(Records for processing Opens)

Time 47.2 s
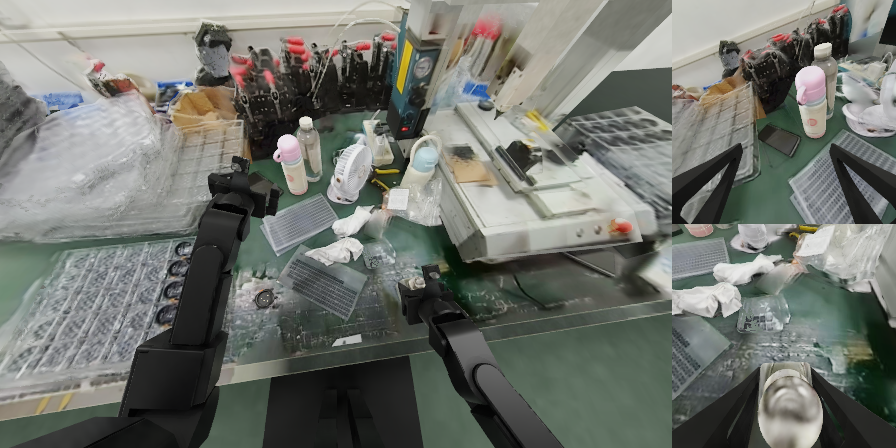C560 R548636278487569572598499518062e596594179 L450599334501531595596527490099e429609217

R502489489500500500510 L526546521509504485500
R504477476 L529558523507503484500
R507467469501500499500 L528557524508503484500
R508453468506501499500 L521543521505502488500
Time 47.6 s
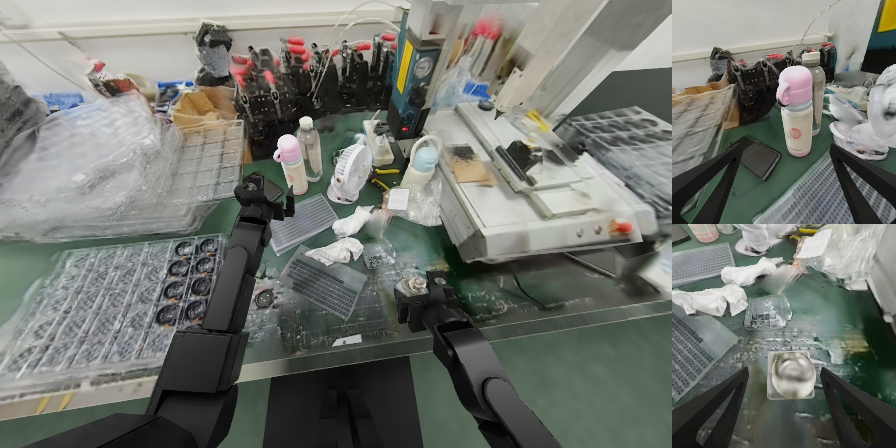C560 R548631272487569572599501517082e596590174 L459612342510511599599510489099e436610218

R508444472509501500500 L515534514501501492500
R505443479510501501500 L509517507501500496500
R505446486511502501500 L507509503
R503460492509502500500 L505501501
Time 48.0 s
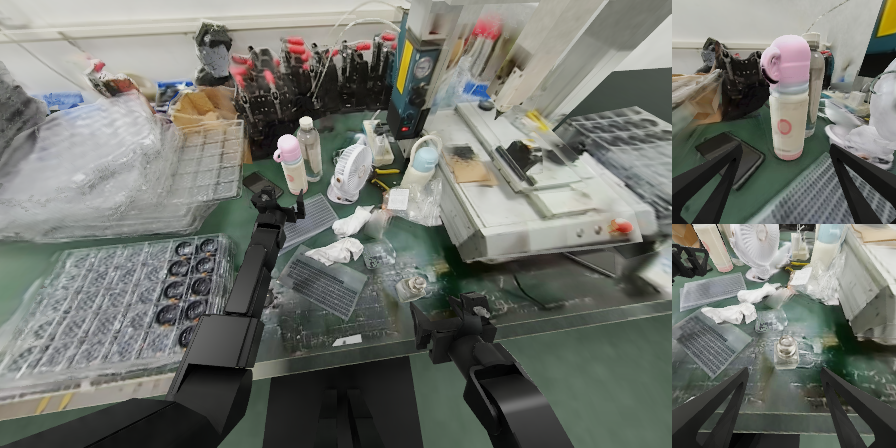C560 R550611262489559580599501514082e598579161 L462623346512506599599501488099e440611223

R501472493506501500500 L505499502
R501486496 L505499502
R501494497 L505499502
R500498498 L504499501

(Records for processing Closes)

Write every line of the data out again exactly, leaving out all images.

Time 47.2 s
C560 R548636278487569572598499518062e596594179 L450599334501531595596527490099e429609217

R502489489500500500510 L526546521509504485500
R504477476 L529558523507503484500
R507467469501500499500 L528557524508503484500
R508453468506501499500 L521543521505502488500
Time 47.6 s
C560 R548631272487569572599501517082e596590174 L459612342510511599599510489099e436610218

R508444472509501500500 L515534514501501492500
R505443479510501501500 L509517507501500496500
R505446486511502501500 L507509503
R503460492509502500500 L505501501
Time 48.0 s
C560 R550611262489559580599501514082e598579161 L462623346512506599599501488099e440611223

R501472493506501500500 L505499502
R501486496 L505499502
R501494497 L505499502
R500498498 L504499501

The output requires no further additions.